41vDuKoqdmL._SX331_BO1 204 203 200_ (1)Just finished this as the early morning read. For a while now I read an essay or chapter first thing; I've always been a morning person.
 
This study by Nijay Gupta is much needed exercise in clarification and in bringing ideas into a creative conversation. On a smaller scale, but as a no less important work of exegetical and theological research and reflection, Gupta has done for 'Faith', some of what Barclay has done for 'Grace' as contested but key terms in Pauline discourse.
 
Gupta explores the use of the word family in the surrounding Jewish and non-Jewish culture, in the Gospels, and then in Paul.

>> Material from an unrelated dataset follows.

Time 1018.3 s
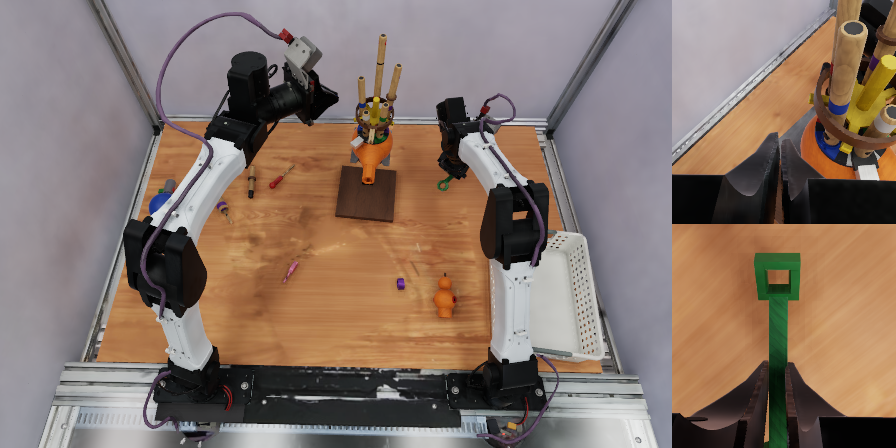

The result is a careful gathering and sifting of early Christian usage, and especially in the letters of Paul.
 
"Faithfulness of Christ and faith in Christ are not equal, but neither do they serve as opposites whereby one cancels out or substitutes for the other." (page 229) "Luther talked about faith as tethering of self to Christ through belief and trust." (Page 227)
 
I have a lot of such notes and extracts I want to hold on to, and examine more closely But as a sustained argument, this is a book rich in ideas, underpinned by even-handed research, and offering some positive alternatives to the defensive tactics of some scholars' who reduce theological and exegetical disagreements to zero sum games.
 
Gupta concludes that Paul's use of faith language can be translated and thus understood in several ways: Faith is more than but not less than belief – obeying faith, believing faith, trusting faith – and each of these implied in the call of God to a life of faithfully following after Jesus. I am much more comfortable with Gupta's more thickly textured approach to translation in which there is flexibility governed by context, and consequently a more nuanced and sympathetic understanding of what Paul was writing and saying when he uses the terms faith and belief.